De wet kent een bijzondere rechtsgang voor het verkrijgen van een voorlopige voorziening hangende een bodemprocedure in een echtscheidingszaak, te weten de artikelen 821 tot en met 826 Rv (vgl. Hoge Raad 29 juni 2001, ECLI:NL:HR:AB2549). Hiermee heeft de wetgever beoogd een uitputtende en een snelle regeling te treffen voor maatregelen die snel moeten worden genomen in een echtscheidingsprocedure.
4.14.
De vordering van de man die strekt tot een uitbreiding van de contactregeling tussen hem en de kinderen valt naar het oordeel van de voorzieningenrechter onder artikel 822 lid 1 sub d Rv: het vaststellen van een regeling inzake de zorg- en opvoedingstaken. Bij voornoemde beschikking van 14 februari 2020 zijn de voorlopige afspraken van partijen ten aanzien van de verdeling van de zorg- en opvoedingstaken reeds vastgelegd. Met de vrouw is de voorzieningenrechter dan ook van oordeel dat de man, teneinde een wijziging van de deze regeling te bewerkstelligen, de weg van artikel 824 Rv had moeten bewandelen.

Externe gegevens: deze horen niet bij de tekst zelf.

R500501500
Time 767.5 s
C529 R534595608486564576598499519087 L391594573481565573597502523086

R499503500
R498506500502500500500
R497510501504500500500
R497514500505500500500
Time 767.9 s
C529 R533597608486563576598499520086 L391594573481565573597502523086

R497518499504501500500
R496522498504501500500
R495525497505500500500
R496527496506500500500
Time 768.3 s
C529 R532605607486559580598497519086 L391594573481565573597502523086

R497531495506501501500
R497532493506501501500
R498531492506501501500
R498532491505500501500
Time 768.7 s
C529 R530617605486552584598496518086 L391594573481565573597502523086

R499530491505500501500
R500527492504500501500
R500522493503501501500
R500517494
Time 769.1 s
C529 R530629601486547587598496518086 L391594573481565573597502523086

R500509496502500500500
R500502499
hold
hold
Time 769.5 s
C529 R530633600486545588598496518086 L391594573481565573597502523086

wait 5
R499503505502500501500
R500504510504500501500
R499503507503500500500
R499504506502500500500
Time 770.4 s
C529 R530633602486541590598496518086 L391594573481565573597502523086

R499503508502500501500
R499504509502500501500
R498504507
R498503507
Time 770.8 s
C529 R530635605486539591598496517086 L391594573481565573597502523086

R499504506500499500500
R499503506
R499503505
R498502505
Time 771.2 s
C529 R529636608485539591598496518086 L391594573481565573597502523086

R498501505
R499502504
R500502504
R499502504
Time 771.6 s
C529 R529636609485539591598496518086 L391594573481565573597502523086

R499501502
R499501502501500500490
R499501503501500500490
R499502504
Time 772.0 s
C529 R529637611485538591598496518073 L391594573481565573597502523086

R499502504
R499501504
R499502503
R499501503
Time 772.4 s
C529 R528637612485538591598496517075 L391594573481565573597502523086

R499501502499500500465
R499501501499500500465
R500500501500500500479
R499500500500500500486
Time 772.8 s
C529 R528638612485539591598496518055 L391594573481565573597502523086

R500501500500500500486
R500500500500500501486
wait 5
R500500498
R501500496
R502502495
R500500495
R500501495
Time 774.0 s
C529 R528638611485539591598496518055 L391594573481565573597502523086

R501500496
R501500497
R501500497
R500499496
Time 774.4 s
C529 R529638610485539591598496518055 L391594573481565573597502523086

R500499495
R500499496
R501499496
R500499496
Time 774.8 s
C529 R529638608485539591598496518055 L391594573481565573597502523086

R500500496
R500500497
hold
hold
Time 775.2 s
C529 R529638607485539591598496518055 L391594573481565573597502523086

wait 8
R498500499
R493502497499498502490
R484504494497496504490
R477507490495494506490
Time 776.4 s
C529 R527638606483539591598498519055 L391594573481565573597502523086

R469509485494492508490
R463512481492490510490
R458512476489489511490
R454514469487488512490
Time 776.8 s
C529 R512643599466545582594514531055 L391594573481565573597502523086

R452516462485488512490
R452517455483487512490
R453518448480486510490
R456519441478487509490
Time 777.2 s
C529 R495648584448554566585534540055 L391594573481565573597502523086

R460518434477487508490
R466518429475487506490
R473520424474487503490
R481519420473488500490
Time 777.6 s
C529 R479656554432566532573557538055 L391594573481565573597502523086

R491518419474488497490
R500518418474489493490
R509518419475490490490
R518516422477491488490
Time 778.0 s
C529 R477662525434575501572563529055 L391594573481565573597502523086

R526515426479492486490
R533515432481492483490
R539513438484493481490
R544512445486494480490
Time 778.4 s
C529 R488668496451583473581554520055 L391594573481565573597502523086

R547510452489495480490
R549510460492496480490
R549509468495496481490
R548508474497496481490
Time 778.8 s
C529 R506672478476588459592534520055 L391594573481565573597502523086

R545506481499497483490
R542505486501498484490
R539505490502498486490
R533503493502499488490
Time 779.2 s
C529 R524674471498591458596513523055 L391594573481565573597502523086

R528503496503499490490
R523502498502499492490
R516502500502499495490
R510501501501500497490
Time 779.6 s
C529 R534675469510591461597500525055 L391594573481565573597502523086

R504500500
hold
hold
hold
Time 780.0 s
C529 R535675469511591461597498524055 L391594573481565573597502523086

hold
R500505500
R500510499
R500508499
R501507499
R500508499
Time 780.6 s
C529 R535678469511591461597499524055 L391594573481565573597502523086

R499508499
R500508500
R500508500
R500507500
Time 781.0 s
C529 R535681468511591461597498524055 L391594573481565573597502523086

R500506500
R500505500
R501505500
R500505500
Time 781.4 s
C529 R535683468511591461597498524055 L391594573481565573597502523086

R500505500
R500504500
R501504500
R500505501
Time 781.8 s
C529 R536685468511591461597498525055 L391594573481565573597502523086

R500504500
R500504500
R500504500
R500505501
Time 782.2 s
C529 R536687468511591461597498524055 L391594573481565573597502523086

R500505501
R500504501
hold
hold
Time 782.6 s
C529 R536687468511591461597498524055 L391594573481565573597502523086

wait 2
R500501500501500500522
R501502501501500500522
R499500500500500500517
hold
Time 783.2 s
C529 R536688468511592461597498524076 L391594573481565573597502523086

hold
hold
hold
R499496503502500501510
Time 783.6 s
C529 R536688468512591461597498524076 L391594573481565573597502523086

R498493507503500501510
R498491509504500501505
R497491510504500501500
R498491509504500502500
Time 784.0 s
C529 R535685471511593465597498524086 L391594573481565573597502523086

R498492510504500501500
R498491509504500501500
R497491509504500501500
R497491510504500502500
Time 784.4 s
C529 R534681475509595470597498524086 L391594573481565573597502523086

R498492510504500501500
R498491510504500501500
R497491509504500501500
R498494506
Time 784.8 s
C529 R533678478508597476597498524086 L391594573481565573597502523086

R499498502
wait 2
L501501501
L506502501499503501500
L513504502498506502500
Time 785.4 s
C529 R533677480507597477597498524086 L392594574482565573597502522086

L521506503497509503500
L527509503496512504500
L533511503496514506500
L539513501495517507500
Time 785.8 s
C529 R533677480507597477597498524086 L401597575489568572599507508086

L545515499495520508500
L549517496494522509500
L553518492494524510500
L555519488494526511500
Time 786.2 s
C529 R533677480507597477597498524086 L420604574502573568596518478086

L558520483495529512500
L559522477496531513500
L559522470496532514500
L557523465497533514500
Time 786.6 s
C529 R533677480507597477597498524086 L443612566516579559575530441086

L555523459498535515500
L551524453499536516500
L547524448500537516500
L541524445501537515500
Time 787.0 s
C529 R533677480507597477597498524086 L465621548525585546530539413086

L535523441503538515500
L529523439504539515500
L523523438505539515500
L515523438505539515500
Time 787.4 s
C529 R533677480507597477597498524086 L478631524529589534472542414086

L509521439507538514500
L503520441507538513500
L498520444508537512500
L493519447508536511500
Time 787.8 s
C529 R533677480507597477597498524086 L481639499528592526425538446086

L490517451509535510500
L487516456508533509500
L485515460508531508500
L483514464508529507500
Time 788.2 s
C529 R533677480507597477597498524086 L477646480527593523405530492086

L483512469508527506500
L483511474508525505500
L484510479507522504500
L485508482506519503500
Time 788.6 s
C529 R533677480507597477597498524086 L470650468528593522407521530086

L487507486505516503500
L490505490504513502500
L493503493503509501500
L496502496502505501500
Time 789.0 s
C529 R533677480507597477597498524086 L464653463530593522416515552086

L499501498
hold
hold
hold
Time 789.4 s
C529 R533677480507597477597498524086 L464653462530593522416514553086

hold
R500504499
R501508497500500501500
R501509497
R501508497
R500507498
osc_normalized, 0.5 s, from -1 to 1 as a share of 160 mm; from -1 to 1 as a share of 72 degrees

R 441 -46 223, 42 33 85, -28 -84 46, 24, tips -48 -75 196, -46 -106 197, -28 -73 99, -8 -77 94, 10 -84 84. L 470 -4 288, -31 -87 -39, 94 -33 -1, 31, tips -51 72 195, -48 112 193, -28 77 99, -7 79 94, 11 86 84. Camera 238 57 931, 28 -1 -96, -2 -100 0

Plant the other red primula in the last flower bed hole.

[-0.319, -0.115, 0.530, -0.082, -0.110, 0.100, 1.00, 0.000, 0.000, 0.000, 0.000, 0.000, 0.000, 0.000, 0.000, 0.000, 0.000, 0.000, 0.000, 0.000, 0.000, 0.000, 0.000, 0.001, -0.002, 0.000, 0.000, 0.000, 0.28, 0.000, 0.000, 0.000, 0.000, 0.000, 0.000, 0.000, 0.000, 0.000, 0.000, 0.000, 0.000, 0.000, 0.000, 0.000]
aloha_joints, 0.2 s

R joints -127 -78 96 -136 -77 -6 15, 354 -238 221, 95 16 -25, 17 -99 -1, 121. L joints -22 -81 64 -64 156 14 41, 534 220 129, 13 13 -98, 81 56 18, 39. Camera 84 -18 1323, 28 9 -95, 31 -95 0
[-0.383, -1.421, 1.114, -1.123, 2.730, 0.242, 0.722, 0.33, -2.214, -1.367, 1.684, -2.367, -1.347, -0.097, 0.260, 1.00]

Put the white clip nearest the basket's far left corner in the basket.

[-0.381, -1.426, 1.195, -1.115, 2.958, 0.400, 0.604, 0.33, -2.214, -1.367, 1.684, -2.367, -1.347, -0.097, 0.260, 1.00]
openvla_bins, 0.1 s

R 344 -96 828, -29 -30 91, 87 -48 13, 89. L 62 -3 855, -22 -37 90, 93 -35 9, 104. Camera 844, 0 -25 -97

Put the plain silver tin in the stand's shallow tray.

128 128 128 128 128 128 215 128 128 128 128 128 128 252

Gelet hierop zal de man niet-ontvankelijk worden verklaard met betrekking tot zijn vordering in conventie onder 3.
4.15.
Gelet op de relatie tussen partijen zullen de proceskosten zowel in conventie als in reconventie tussen hen worden gecompenseerd, in die zin dat iedere partij de eigen kosten draagt.

5.De beslissing

De voorzieningenrechter:
in conventie
5.1.
verklaart de man niet-ontvankelijk in zijn vordering, strekkende tot wijziging van de contactregeling;
5.2.
veroordeelt de vrouw om binnen veertien dagen na betekening van dit vonnis met de kinderen van partijen terug te verhuizen naar [woonplaats] ;
5.3.
veroordeelt de vrouw om aan de man een dwangsom te betalen van € 200,00 voor iedere dag dat zij niet aan de onder 5.1 uitgesproken hoofdveroordeling voldoet, tot een maximum van € 15.000,00 is bereikt;
5.4.
bepaalt dat geen dwangsommen zullen worden verbeurd voorzover dit naar maatstaven van redelijkheid en billijkheid onaanvaardbaar moet worden geacht, in aanmerking genomen de mate waarin aan het vonnis is voldaan, de ernst van de overtreding en de mate van verwijtbaarheid van de overtreding;
5.5.
verbiedt de vrouw om de kinderen van partijen zonder toestemming van de man in te laten schrijven bij een andere school dan [school] te [woonplaats] en/ of bij een sportclub en/ of hulpverleningstraject anders dan tot op heden het geval is geweest;
5.6.
verklaart dit vonnis in conventie tot zover uitvoerbaar bij voorraad;
5.7.
compenseert de kosten van deze procedure tussen partijen, in die zin dat iedere partij de eigen kosten draagt;
5.8.
wijst het meer of anders gevorderde af;
in reconventie
5.9.
wijst de vorderingen af;
5.10.
compenseert de kosten van deze procedure tussen partijen, in die zin dat iedere partij de eigen kosten draagt.
Dit vonnis is gewezen door mr. E. Loesberg en in het openbaar uitgesproken op 29 april 2020.